Open yaniv256 opened 4 years ago
Wear a mask, wash your hands, and don't go out to eat at a restaurant.
The module is not malfunctioning. It is possible the infection rates are too high. On the other hand, most people in Synthea are getting tested, which is not happening in the real-world, so the results might be skewed. Also, not all of those people are ending up being admitted to the hospital or ICU. As we learn more about the actual results of the pandemic, we will go back and modify the infection rates.
If you want to modify the infection rates, feel free to edit this CSV file: https://github.com/synthetichealth/synthea/blob/master/src/main/resources/modules/lookup_tables/covid19_prob.csv
The time
column is a range, where each value is time in milliseconds since January 1, 1970 (i.e. standard Java timestamp).
I'm running synthea on Google Colab (upstream from some deep learning) so I can't really build it every time. Any chance to fix the jar file to produce something more realistic?
I don't know anything about Google Colab... it looks similar to a hosted version of Jupyter notebooks... but even so, I have no idea of how these suggestions will work or if they are possible in your environment:
If you have access to the JAR, you can just replace the covid19_prob.csv
file inside the Synthea JAR, either locally or potentially using the jar uf
command (see https://docs.oracle.com/javase/tutorial/deployment/jar/update.html).
You could also try using a local set of lookup_tables using the --generate.lookup_tables
command-line switch. You'll need to provide ALL the lookup tables though or you'll see a lot of exceptions.
# Lookup Table Folder location
generate.lookup_tables = modules/lookup_tables/
Any chance to fix the jar file to produce something more realistic?
Define realistic. If you'd like to provide different infection statistics, with the proper peer-reviewed citations, we're happy to take a pull request and update the table.
I assume that the COVID-19 dataset consists of 10K patients who tested positive using nasal swap testing, etc. I see that roughly 6000 had antibody testing (SARS-CoV-2 RNA) with many converting from positive to negative. On further thought, I can't use the dataset to predict who developed COVID versus those who did not. Great dataset nevertheless and could be used for descriptive statistics.
I don't know anything about Google Colab... it looks similar to a hosted version of Jupyter notebooks... but even so, I have no idea of how these suggestions will work or if they are possible in your environment:
- If you have access to the JAR, you can just replace the
covid19_prob.csv
file inside the Synthea JAR, either locally or potentially using thejar uf
command (see https://docs.oracle.com/javase/tutorial/deployment/jar/update.html).- You could also try using a local set of lookup_tables using the
--generate.lookup_tables
command-line switch. You'll need to provide ALL the lookup tables though or you'll see a lot of exceptions.# Lookup Table Folder location generate.lookup_tables = modules/lookup_tables/
- If you are using a hosted version of Synthea that you do not have access to, then there is nothing you can really do.
Any chance to fix the jar file to produce something more realistic?
Define realistic. If you'd like to provide different infection statistics, with the proper peer-reviewed citations, we're happy to take a pull request and update the table.
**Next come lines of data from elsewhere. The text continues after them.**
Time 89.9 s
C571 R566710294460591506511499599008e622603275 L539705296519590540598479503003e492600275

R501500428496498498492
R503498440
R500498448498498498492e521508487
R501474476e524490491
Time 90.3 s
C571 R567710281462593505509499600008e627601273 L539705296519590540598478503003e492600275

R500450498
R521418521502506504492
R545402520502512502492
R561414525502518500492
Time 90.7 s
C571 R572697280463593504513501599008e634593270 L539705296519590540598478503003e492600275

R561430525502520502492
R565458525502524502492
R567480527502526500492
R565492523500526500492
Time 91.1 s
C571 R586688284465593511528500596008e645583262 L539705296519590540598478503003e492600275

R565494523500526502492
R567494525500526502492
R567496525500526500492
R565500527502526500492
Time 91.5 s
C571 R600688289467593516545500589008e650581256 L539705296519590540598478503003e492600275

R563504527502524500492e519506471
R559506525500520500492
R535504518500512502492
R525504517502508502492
Exactly what kind of statistics are you looking for? I would be happy to do some research, I'm sure this data is available now. It would be very helpful if the output from this module was more accurate.
This table models the probability of infection over time. We could also add another column, such as State, to represent different geographies.
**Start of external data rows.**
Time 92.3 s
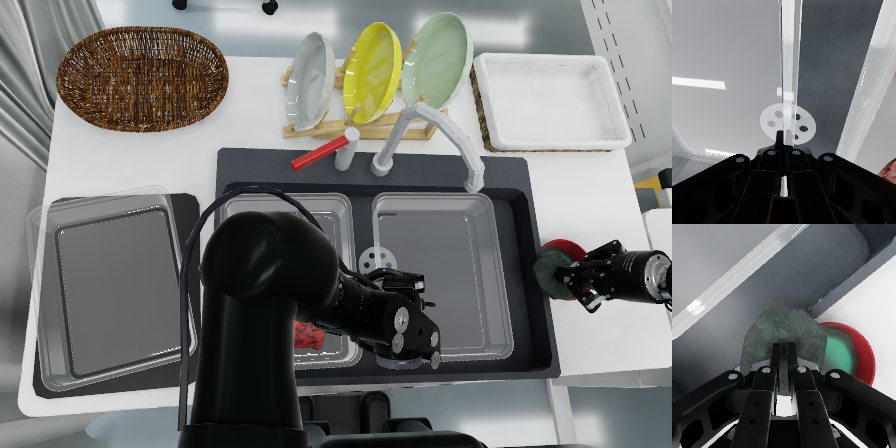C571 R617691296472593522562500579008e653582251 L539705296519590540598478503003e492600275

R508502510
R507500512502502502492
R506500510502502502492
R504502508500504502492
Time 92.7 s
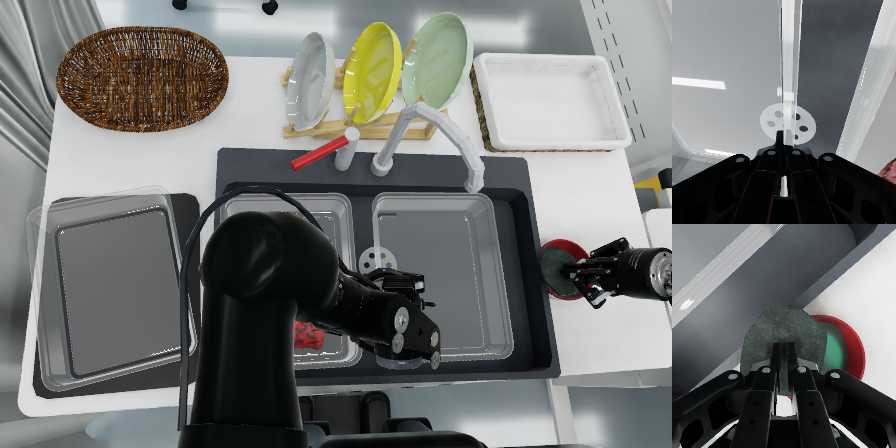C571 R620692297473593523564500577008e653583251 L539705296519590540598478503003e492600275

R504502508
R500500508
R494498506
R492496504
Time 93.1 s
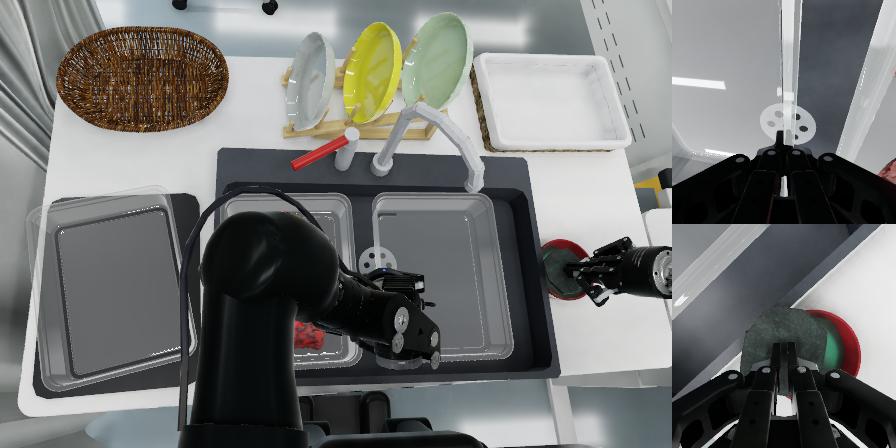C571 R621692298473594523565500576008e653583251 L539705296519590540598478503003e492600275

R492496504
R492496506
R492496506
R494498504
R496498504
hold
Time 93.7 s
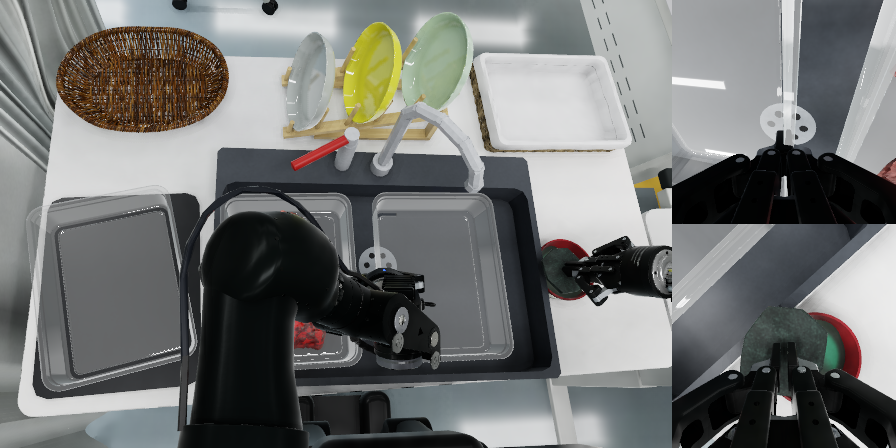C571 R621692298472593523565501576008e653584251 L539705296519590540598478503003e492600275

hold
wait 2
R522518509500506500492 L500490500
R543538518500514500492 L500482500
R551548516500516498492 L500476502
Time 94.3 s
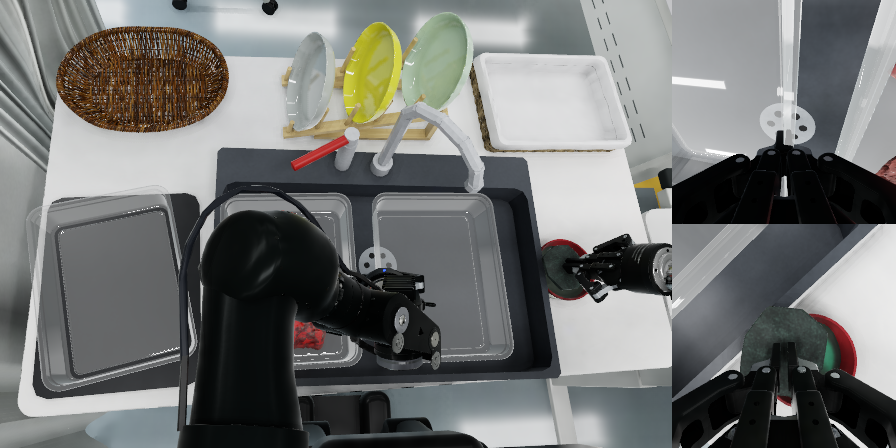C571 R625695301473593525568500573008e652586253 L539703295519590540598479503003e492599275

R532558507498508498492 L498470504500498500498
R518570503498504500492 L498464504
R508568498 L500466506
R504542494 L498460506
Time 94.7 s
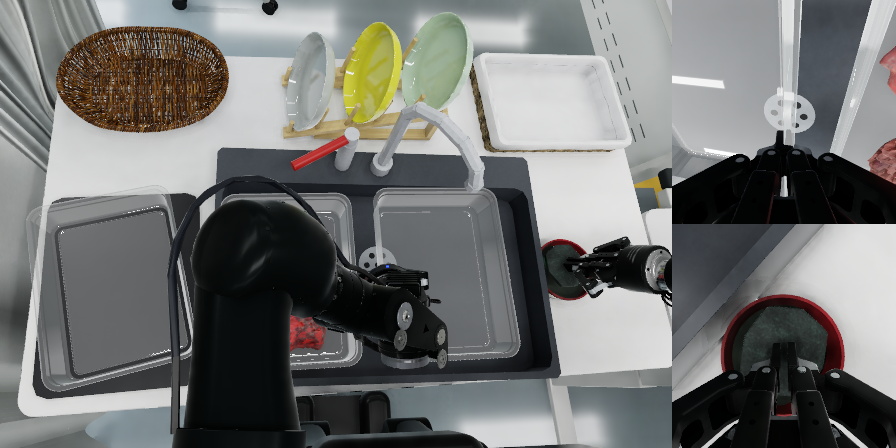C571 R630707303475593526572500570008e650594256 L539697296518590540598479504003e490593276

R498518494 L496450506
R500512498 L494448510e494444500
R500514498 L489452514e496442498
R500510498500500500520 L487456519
Also, it's difficult to use the module for developing apps if Covid infection rates are hard-coded at a low number. Gotta find the needles in the haystack. But having an adjustable input at the beginning of the pipeline would be nice. Sometimes we want to generate a population average, sometimes we want to generate a positive cohort, sometimes we want to generate a single patient and model disease progression.
It depends on what your definition of "hard-coded" is. It isn't compiled into the code, it is listed in a configuration file. See the link in the previous comment on October 9th.
I'm running
java -jar synthea-with-dependencies.jar -c synthea.properties -p 100 Minnesota
and I'm getting 77% of patients with aSuspected COVID-19
and 75% of patients with aCOVID-19
condition. Maybe we're missing some probability parameter?